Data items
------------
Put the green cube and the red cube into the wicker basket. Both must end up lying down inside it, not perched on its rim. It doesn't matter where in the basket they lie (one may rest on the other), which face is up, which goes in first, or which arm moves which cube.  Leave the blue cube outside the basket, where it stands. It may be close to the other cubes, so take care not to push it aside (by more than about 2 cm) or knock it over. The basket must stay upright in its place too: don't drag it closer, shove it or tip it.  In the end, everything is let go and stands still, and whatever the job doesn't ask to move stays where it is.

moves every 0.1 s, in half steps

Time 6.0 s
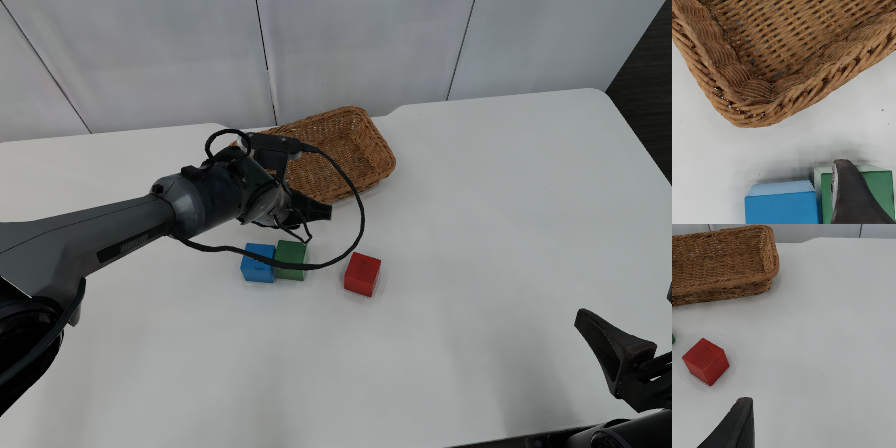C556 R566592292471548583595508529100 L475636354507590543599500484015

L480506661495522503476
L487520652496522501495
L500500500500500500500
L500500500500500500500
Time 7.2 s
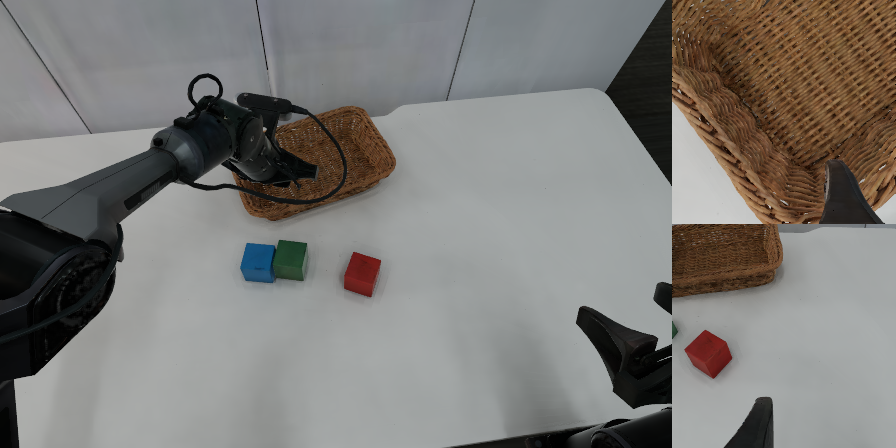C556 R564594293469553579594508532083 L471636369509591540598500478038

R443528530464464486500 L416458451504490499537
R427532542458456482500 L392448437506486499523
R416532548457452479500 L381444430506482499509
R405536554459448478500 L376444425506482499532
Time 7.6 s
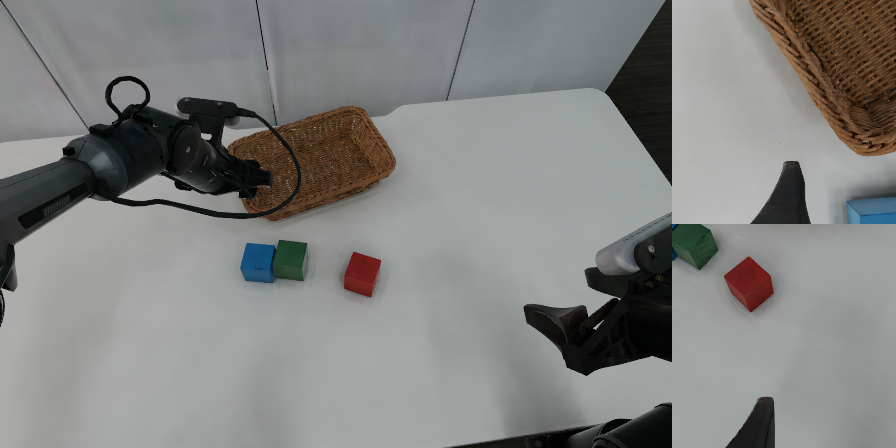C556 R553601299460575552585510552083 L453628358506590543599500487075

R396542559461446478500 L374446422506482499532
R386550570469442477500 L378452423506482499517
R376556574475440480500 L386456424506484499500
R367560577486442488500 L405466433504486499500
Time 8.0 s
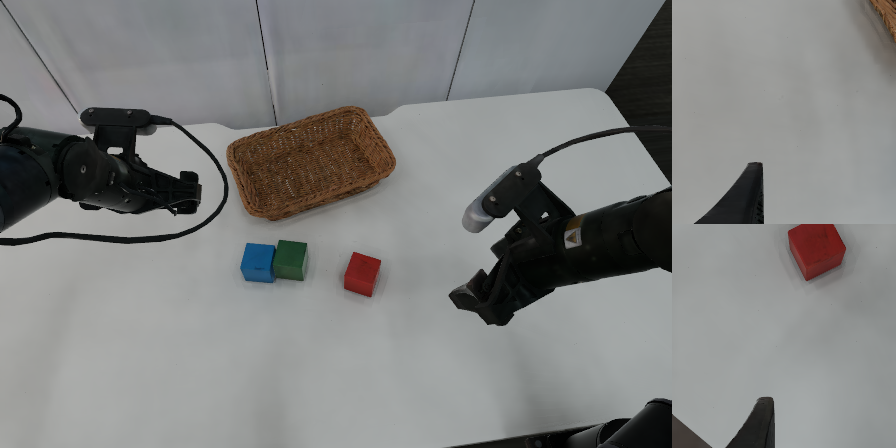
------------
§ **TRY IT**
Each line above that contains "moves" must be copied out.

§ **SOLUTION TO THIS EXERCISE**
Put the green cube and the red cube into the wicker basket. Both must end up lying down inside it, not perched on its rim. It doesn't matter where in the basket they lie (one may rest on the other), which face is up, which goes in first, or which arm moves which cube.  Leave the blue cube outside the basket, where it stands. It may be close to the other cubes, so take care not to push it aside (by more than about 2 cm) or knock it over. The basket must stay upright in its place too: don't drag it closer, shove it or tip it.  In the end, everything is let go and stands still, and whatever the job doesn't ask to move stays where it is.
moves every 0.1 s, in half steps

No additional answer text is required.